Literacy is a potentially powerful tool for unlocking the possibilities of critical thinking and engaging in political action against institutions and systems fashioned to promote and sustain inequities, but systemic inequities could be harming students, according to several panelists during a recent discussion at the International Literacy Association Convention in Orlando, FL.
A July 17 panel on how literacy can promote social change followed the context of a presentation by Cornelius Minor, a lead staff developer at the Teachers College Reading and Writing Project, who spoke of police shootings and the violence that biased systems and inequities could enact on students.
“These things are not personality traits; they are systems. They are rules, practices, sensibilities that lead to unequal outcomes for specific subsets of people; women, people of color, gay people, poor people and people with disabilities,” he said. “I am interested in disrupting systems. Like the police, teachers, despite our personal interests, are the public face of a system that ensures that some people get less.”

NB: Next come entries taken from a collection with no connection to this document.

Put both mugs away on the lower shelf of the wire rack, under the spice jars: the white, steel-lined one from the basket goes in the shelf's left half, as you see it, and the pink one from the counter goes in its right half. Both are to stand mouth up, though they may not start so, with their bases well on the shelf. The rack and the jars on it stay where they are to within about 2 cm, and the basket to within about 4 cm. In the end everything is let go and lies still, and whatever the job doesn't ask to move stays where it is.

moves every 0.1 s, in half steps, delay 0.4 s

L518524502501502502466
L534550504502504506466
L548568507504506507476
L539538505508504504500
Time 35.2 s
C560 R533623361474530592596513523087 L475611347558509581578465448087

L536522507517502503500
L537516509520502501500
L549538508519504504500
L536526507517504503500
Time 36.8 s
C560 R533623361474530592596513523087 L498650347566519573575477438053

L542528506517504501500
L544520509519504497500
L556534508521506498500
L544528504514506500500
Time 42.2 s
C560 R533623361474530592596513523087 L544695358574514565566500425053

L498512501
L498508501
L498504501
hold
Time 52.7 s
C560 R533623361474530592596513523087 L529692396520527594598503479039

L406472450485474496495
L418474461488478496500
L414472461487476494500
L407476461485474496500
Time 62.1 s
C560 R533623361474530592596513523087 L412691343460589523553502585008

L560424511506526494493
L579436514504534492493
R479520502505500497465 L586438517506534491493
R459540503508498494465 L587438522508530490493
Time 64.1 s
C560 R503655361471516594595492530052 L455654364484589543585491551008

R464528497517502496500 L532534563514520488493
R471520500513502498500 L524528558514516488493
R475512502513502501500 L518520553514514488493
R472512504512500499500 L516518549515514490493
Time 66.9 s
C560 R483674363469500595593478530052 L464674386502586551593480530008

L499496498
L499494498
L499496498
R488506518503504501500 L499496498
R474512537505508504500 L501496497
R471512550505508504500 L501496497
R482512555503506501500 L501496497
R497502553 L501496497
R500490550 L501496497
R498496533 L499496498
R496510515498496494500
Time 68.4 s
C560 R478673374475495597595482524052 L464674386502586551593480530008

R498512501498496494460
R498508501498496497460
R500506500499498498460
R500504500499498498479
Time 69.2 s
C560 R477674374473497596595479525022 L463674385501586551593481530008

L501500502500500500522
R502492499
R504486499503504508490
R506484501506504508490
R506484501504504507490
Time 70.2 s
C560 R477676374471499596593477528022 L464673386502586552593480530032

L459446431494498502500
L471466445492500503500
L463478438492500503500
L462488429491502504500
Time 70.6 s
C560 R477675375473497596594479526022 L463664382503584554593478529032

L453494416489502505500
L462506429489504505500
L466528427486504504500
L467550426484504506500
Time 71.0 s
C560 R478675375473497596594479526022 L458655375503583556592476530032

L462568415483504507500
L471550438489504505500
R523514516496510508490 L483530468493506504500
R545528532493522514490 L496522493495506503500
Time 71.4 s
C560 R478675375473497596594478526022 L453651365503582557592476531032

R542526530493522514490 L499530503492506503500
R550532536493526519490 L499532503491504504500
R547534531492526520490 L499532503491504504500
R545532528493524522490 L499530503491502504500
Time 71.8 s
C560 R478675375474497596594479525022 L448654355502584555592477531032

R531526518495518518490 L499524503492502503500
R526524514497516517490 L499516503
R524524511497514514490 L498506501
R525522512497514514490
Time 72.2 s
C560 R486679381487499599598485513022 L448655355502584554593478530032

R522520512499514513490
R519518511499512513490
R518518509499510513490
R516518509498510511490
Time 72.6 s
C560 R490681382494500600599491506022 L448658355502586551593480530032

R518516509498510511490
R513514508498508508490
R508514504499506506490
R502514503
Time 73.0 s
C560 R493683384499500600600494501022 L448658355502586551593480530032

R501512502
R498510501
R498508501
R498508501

Professional development matters
The panel was moderated by The New York Times' Nikole Hannah-Jones, who, in a keynote delivered before the panel discussion, spoke about how segregation and racial disparities are apparent in schools, districts and in literacy education.
Deborah Desile, the CEO of ACSD and a former Assistant Secretary of Elementary and Secondary Education to former President Barack Obama, noted that it was important to consider more robust investment in early childhood education to avoid learning gaps later in a student’s education, along with opportunities for teaching training and development. She said teachers need to learn to interact with students and other teachers, both for interactions with students and with other educators. An educator prepared to critically converse might be willing to step into a classroom, she said, and question the books that were used, the novels featured, and what type of dialogue could be encouraged within the environment.
There are professional development programs available, including tests online, that educators can utilize to check for implicit bias, according to Monita K. Bell, the senior editor for Teaching Tolerance. Though it would not necessarily solve the systemic bias issues alone, Bell said self-reflection and acknowledgement of how those prejudices might manifest could be a first step towards working to mitigate their harmful effects. She also stressed the need for honesty in the classroom on the part of educators.
“If you're going to be in a situation where you’re trying to gain the trust of students, and have them be real with you, I think you have to be real with them," she said. "You can’t surgarcoat what they’re seeing and what they’re experiencing. You have to let them acknowledge it and let them express it, and let them talk about it."
Minor cautioned people to be wary of easy solutions to solving the systematic lack of trust between student of color and a white educator, arguing that there are different ways to try to earn a student’s confidence, but he found it always returning to time spent with that student.
“I love how we keep coming back to this idea, as fractured as it may be, a United States of America, and that if I want to earn the trust of a potential partner, if I want to earn the trust of a neighbor, I invest time,” he said. “There’s no program I can buy, there is no consultant that I can pay, but I can invest time.”
How can schools and districts respond?
On the school level, Minor again stressed the need to invest time in students, speaking about his experience in a school where they made the decision to pinpoint the students who were consistently not reading well, and devote three extra hours a week into those students.
“It’s that simple act of saying, ‘I’m recognizing that this system I have built allows certain kids to not perform, so how do I disrupt that system? I invest extra,’” he said. “And certain kids need more, that idea that being fair is not being equal. If you need three hours more to do what you need to do, I’ve got to make it my business in this institution to give you those three hours more.”
Though many of the challenges often seemed intractable, Ebony Elizabeth Thomas, an assistant professor in the Literacy, Culture, and International Education Division at the University of Pennsylvania’s Graduate School of Education, noted that there were successful educators and students working and learning in vulnerable schools and districts throughout the country. She said it was not a sufficient answer that positive practices could not be applied to scale.
“We are at the cusp with some great decisions as a nation. We know what to do, we know how to education urban children. We know how to educate children from non-dominant backgrounds,” she said. “It’s not just money, it’s about will. What kind of nation will we be in the 21st century? We get to decide; we don’t have much longer to do so.”